13 Die Schmeichler schlagen sich mit Fäusten, weil sie sich selbst beleidigt haben, indem sie die Creatur, die ihnen doch nicht volle Gnüge zu geben im Stande war, zu ihrem Gotte machten. Im Grunde wird jeder Ungläubige mehr oder weniger ein Götzendiener der Menschen; denn etwas muß Einer haben, damit er seinen Mangel, wenn auch nur scheinbar, ausfülle. Daher in unsern ungläubigen Zeiten der sogenannte Cultus des Genies. Zu bemerken ist, daß Dante auch die Furien, Sinnbilder des Unglaubens, sich mit Fäusten schlagen läßt (H. 9, 50). Ist das eine absichtliche Parallele zwischen dem gotteslügnerischen Unglauben und der menschenvergötternden Schmeichelei?

14 Alexius Interminei, Ghibelline und Volksschmeichler.

15 Er ist sich selber böse. Daß man auf sich selber böse sein kann, wenn man sich durch eigenen Unverstand geschadet, hat wohl Jeder erfahren, freuet man sich doch sogar über seinen eigenen Schaden, indem man sich selbst ganz objectiv wird. In diesem Sinne ist die folgende Selbstanschuldigung zu nehmen.

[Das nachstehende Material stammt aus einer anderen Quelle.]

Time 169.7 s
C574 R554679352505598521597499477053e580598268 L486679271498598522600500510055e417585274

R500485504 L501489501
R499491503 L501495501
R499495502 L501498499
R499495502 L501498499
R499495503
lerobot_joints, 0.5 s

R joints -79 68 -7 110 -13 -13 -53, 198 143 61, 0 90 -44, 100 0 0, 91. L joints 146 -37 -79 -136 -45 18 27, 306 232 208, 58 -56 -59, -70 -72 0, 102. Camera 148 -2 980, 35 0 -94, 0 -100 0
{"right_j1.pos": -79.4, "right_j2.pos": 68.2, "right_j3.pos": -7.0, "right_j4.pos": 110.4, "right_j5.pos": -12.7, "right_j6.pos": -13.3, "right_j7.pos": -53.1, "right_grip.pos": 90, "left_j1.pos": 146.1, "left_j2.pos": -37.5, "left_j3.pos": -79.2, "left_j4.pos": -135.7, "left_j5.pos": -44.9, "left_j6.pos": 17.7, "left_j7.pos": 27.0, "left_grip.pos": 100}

16 Eigentlich befragt Thraso im Eunuchen des Terenz nicht die Thais selber, sondern den Kuppler Gnatho, der denn auch in ihrem Namen antwortet. - Daß Dante unter den Schmeichlern eine Buhlerin nennt, geschieht nicht ohne hinlänglichen Grund, denn die Buhlerinn schmeichelt dem Manne, um ihre eigene Existenz zu sichern, während der Schmeichler zu diesem Zwecke um die Gunst der Mächtigen buhlt.